Trump Jr. confirmed the New York Times'
initial reports that he attended the meeting with Natalia Veselnitskaya
(infamous for challenging the Magnitsky Act, which blacklists suspected Russian
human rights abusers) at Trump Tower, along with then-campaign chairman Paul J.
Manafort, and Jared Kushner, the president’s son-in-law.
However, Trump Jr. and Manafort have since lawyered up, with the Times reporting Monday
that Jr. "was informed in an email" that Veselnitskaya's promised
dirt on Clinton "was part of a Russian government effort to aid his
father’s candidacy."
In the wake of the Monday's report, the government ethics
watchdogs at CREW said it would be "hard to overstate
how huge this is."
Legally significant because this is
(1) written evidence
(2) before the meeting
(3) stating Russian gov involvement https://www.nytimes.com/2017/07/10/us/politics/donald-trump-jr-russia-email-candidacy.html?smprod=nytcore-iphone&smid=nytcore-iphone-share …
Washington
Post columnist Eugene Robinson called the
latest revelations a "legal game-changer" because it shows top
members of the Trump campaign—in this case the president's own son—willing to
accept information believed to be coming from a foreign government.
"Despite what Trump apologists may say, it is not normal
practice for a campaign to welcome information undermining an opponent,
regardless of the source," explained Robinson.
"In 2000, the Al Gore campaign was anonymously sent
briefing books and a video that George W. Bush had used to prepare for an
upcoming debate.
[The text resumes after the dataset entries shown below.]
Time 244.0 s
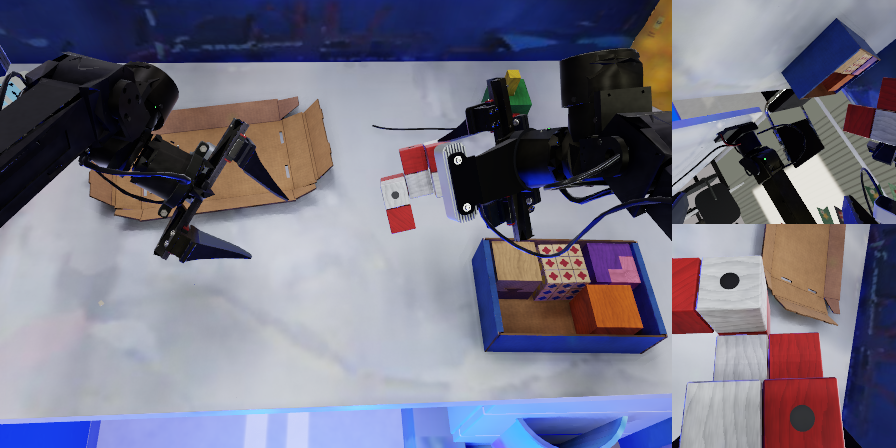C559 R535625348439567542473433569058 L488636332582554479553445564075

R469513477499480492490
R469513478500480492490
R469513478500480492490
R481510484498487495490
Gore campaign officials immediately turned the material over
to the FBI—which opened a criminal investigation."
Trump Jr.'s lawyer claims the
reports are "much ado about nothing," but former assistant Watergate
special prosecutor Jill Wine-Banks disagrees.
"It is collusion with a foreign adversary if they were
working together to get the information from the Russian government," she said Monday
night on MSNBC. "And
that's what this looks like, it looks like clear proof of collusion."
But even before Monday's revelations, there was talk of treason
among legal experts.
"This was an effort to get opposition research on an
opponent in an American political campaign from the Russians, who were known to
be engaged in spying inside the United States," said Richard
Painter, an ethics lawyer under former President George W. Bush, on Sunday.
"We do not get our opposition research from spies, we do
not collaborate with Russian spies, unless we want to be accused of
treason."
"This is unacceptable," he added. "This borders
on treason, if it is not itself treason."